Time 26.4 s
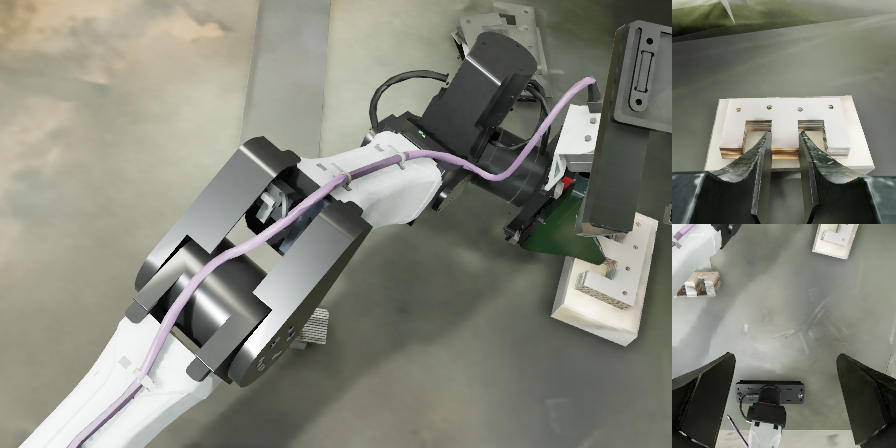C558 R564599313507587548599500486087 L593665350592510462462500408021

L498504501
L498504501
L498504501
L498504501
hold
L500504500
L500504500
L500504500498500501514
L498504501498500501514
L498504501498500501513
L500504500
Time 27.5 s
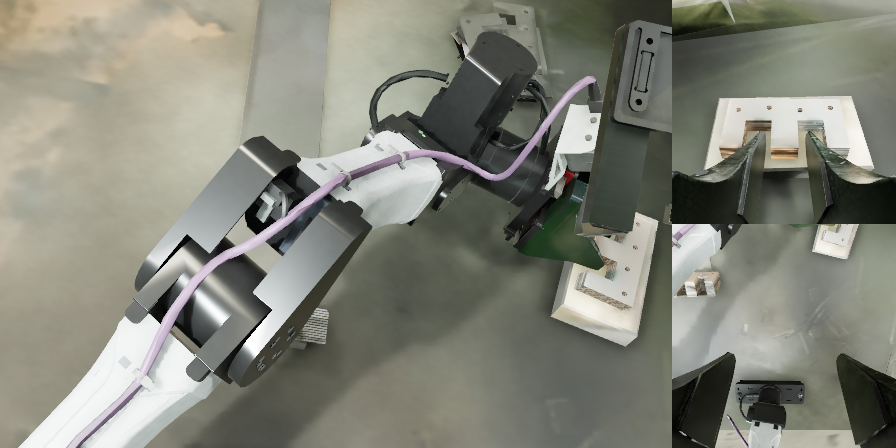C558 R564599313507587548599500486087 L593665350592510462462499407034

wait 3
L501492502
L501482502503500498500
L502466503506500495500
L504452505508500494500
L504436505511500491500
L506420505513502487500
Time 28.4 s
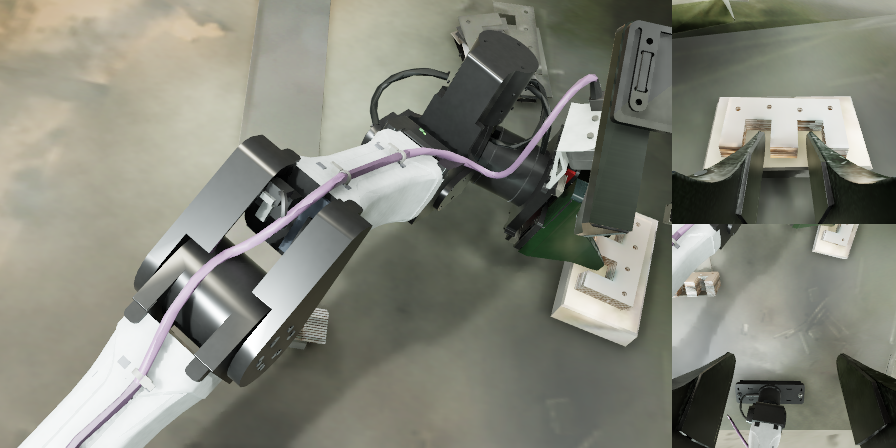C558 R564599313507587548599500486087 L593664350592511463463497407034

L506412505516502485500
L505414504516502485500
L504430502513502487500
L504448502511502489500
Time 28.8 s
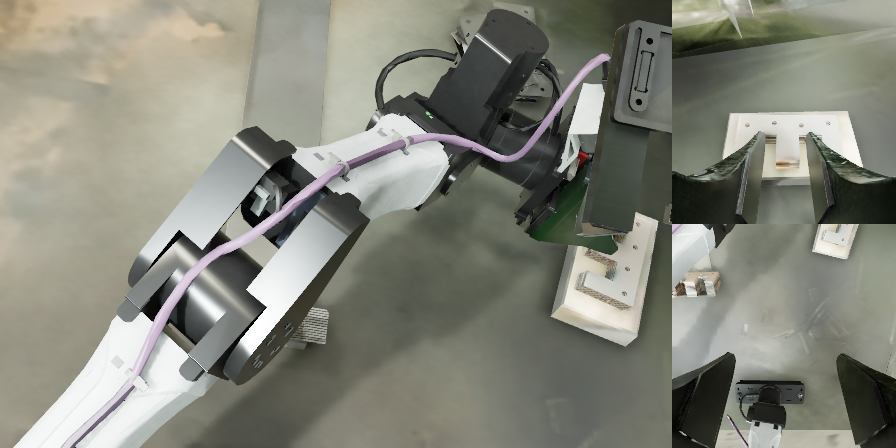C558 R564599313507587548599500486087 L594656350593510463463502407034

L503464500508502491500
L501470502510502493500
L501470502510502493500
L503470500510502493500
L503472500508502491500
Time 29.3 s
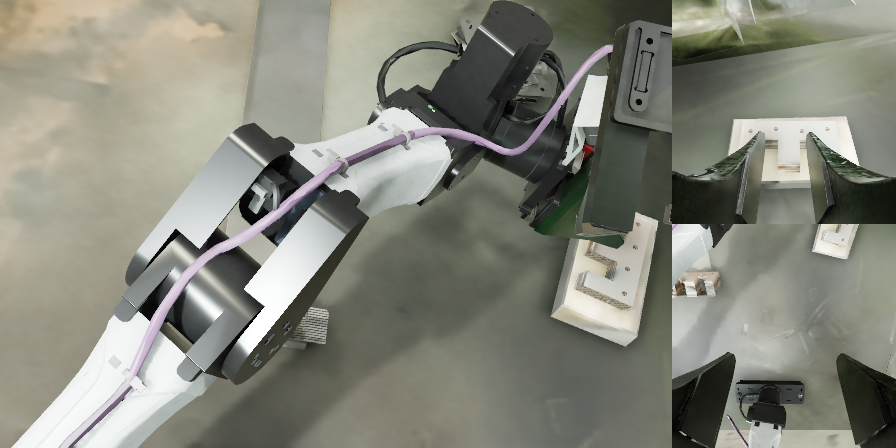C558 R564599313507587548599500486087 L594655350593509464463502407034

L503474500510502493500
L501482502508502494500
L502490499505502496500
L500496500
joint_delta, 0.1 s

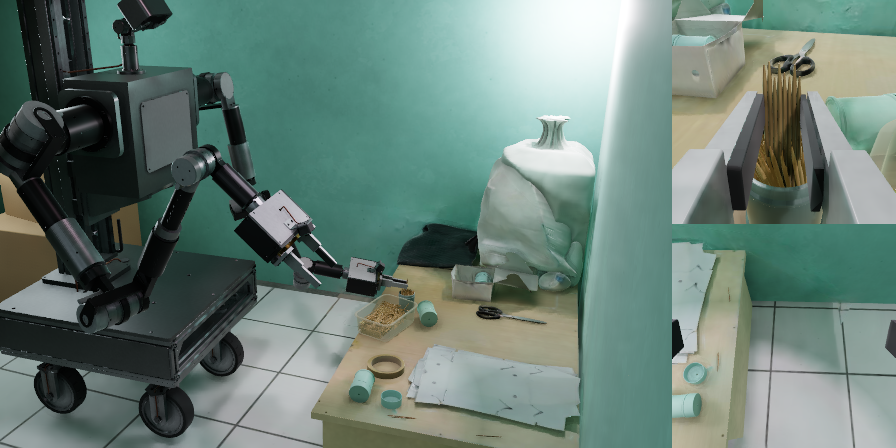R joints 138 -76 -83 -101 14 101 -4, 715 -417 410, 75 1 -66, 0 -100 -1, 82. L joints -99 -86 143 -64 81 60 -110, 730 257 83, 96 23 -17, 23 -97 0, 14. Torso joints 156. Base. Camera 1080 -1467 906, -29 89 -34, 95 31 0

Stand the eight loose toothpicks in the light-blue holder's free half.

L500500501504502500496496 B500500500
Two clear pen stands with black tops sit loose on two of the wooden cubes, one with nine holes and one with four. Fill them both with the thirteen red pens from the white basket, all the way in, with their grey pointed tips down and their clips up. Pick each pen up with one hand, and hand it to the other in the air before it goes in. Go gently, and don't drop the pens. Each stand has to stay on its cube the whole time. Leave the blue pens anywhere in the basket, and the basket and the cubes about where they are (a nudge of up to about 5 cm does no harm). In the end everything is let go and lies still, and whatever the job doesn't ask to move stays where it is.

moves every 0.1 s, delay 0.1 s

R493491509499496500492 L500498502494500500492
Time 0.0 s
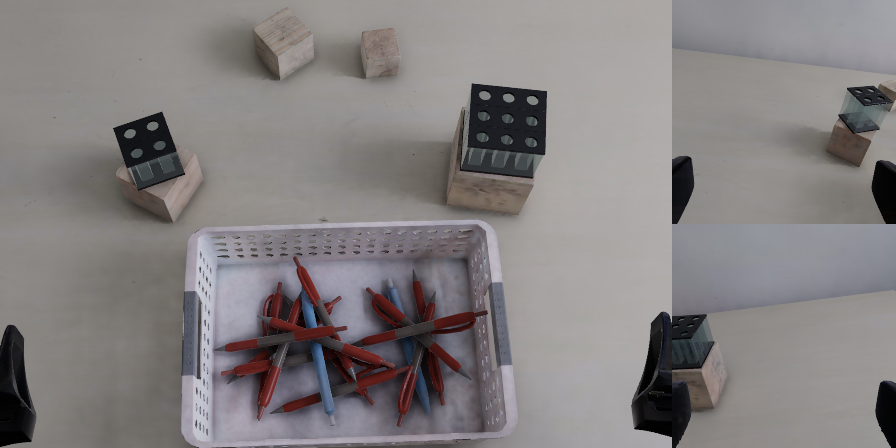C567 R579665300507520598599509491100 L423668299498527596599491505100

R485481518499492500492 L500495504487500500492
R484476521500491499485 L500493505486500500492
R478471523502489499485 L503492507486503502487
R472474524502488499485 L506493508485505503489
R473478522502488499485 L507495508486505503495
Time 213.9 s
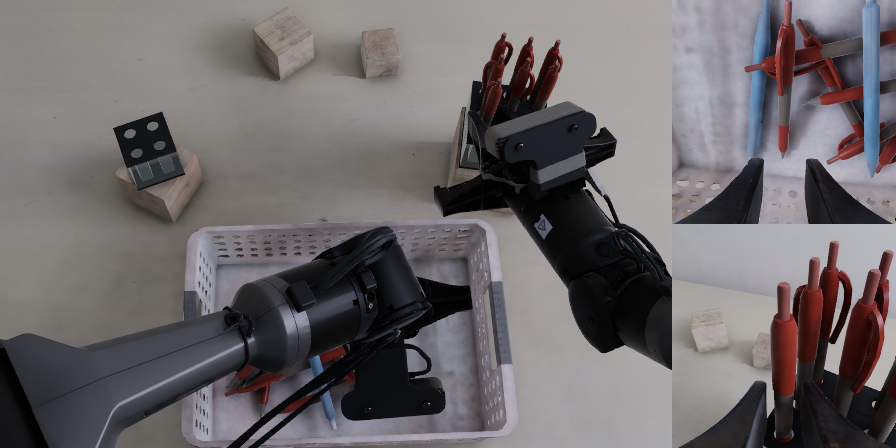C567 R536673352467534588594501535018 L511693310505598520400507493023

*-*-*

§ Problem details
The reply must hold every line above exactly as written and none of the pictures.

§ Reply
Time 26.4 s
C558 R564599313507587548599500486087 L593665350592510462462500408021

L498504501
L498504501
L498504501
L498504501
hold
L500504500
L500504500
L500504500498500501514
L498504501498500501514
L498504501498500501513
L500504500
Time 27.5 s
C558 R564599313507587548599500486087 L593665350592510462462499407034

wait 3
L501492502
L501482502503500498500
L502466503506500495500
L504452505508500494500
L504436505511500491500
L506420505513502487500
Time 28.4 s
C558 R564599313507587548599500486087 L593664350592511463463497407034

L506412505516502485500
L505414504516502485500
L504430502513502487500
L504448502511502489500
Time 28.8 s
C558 R564599313507587548599500486087 L594656350593510463463502407034

L503464500508502491500
L501470502510502493500
L501470502510502493500
L503470500510502493500
L503472500508502491500
Time 29.3 s
C558 R564599313507587548599500486087 L594655350593509464463502407034

L503474500510502493500
L501482502508502494500
L502490499505502496500
L500496500
joint_delta, 0.1 s

R joints 138 -76 -83 -101 14 101 -4, 715 -417 410, 75 1 -66, 0 -100 -1, 82. L joints -99 -86 143 -64 81 60 -110, 730 257 83, 96 23 -17, 23 -97 0, 14. Torso joints 156. Base. Camera 1080 -1467 906, -29 89 -34, 95 31 0

Stand the eight loose toothpicks in the light-blue holder's free half.

L500500501504502500496496 B500500500
Two clear pen stands with black tops sit loose on two of the wooden cubes, one with nine holes and one with four. Fill them both with the thirteen red pens from the white basket, all the way in, with their grey pointed tips down and their clips up. Pick each pen up with one hand, and hand it to the other in the air before it goes in. Go gently, and don't drop the pens. Each stand has to stay on its cube the whole time. Leave the blue pens anywhere in the basket, and the basket and the cubes about where they are (a nudge of up to about 5 cm does no harm). In the end everything is let go and lies still, and whatever the job doesn't ask to move stays where it is.

moves every 0.1 s, delay 0.1 s

R493491509499496500492 L500498502494500500492
Time 0.0 s
C567 R579665300507520598599509491100 L423668299498527596599491505100

R485481518499492500492 L500495504487500500492
R484476521500491499485 L500493505486500500492
R478471523502489499485 L503492507486503502487
R472474524502488499485 L506493508485505503489
R473478522502488499485 L507495508486505503495
Time 213.9 s
C567 R536673352467534588594501535018 L511693310505598520400507493023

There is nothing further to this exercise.